GR L 68661; (July, 1986) (Digest)
G.R. No. L-68661 July 22, 1986
NATIONAL FEDERATION OF LABOR UNION (NAFLU) AND TERESITA LORENZO, ET AL., petitioners, vs. HON. MINISTER BLAS OPLE, as Minister of Labor and Employment; LAWMAN INDUSTRIAL/LIBRA GARMENTS/DOLPHIN ENTERPRISES, respondents.
FACTS
The National Federation of Labor Union (NAFLU) was the certified bargaining agent for the employees of Lawman Industrial Corporation. After a strike was settled in July 1982, with an agreement on wage increases and benefits, Lawman unilaterally declared a temporary shutdown in September 1982. Despite a promise to normalize operations by January 1983, the company failed to reopen. Investigations revealed that during this period, Lawman had dismantled its machinery and transferred operations to a new location, operating successively under the names Libra Garments and Dolphin Garments, manufacturing the same products and hiring new workers while the original unionized employees were locked out.
The Minister of Labor, in an order dated March 17, 1983, assumed jurisdiction, directed the return-to-work of affected employees, and enjoined the company from transferring assets or terminating employees. However, in a subsequent order dated July 31, 1984, the Minister, while finding Lawman guilty of unfair labor practice for effecting an illegal lockout and operating a run-away shop, denied the petitioners’ reinstatement. The order instead granted separation pay, reasoning that the company had declared an intention to close and could no longer resume operations.
ISSUE
Whether the petitioners, having been found to be victims of unfair labor practice, are entitled to reinstatement to their former positions without loss of seniority rights and with backwages, notwithstanding the alleged closure of the original company.
RULING
Yes. The Supreme Court granted the petition and ordered reinstatement. The legal logic is anchored on the doctrine of alter ego and the imperative remedy for unfair labor practice. The Court found that the Minister of Labor committed a grave abuse of discretion by refusing reinstatement after explicitly finding the company guilty of unfair labor practice. The cessation of Lawman’s operations was not a legitimate closure but a calculated scheme to bust the union, evidenced by the immediate transfer of business to Libra/Dolphin Garments, which manufactured identical products using the same machinery.

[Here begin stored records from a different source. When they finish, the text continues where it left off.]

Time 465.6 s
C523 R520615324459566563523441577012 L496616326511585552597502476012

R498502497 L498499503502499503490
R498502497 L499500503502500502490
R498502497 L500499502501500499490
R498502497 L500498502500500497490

The principle established is that a company cannot evade its labor obligations, particularly reinstatement as a consequence of unfair labor practice, by merely changing its corporate name or transferring its operations to an alter ego. Since Libra/Dolphin Garments was a mere continuation and instrumentality of Lawman Industrial, it must bear the consequences of the latter’s illegal acts. The alleged financial losses presented by the company were deemed unsubstantial and more apparent than real, as financial data indicated a sales upswing at the time of the shutdown. Consequently, the proper remedy is reinstatement of the illegally dismissed employees to their positions in the alter-ego company, Libra/Dolphin Garments, with full seniority rights and backwages limited to three years, following prevailing jurisprudence. The award of separation pay in lieu of reinstatement was erroneous where a finding of unfair labor practice exists and a bona fide closure is not proven.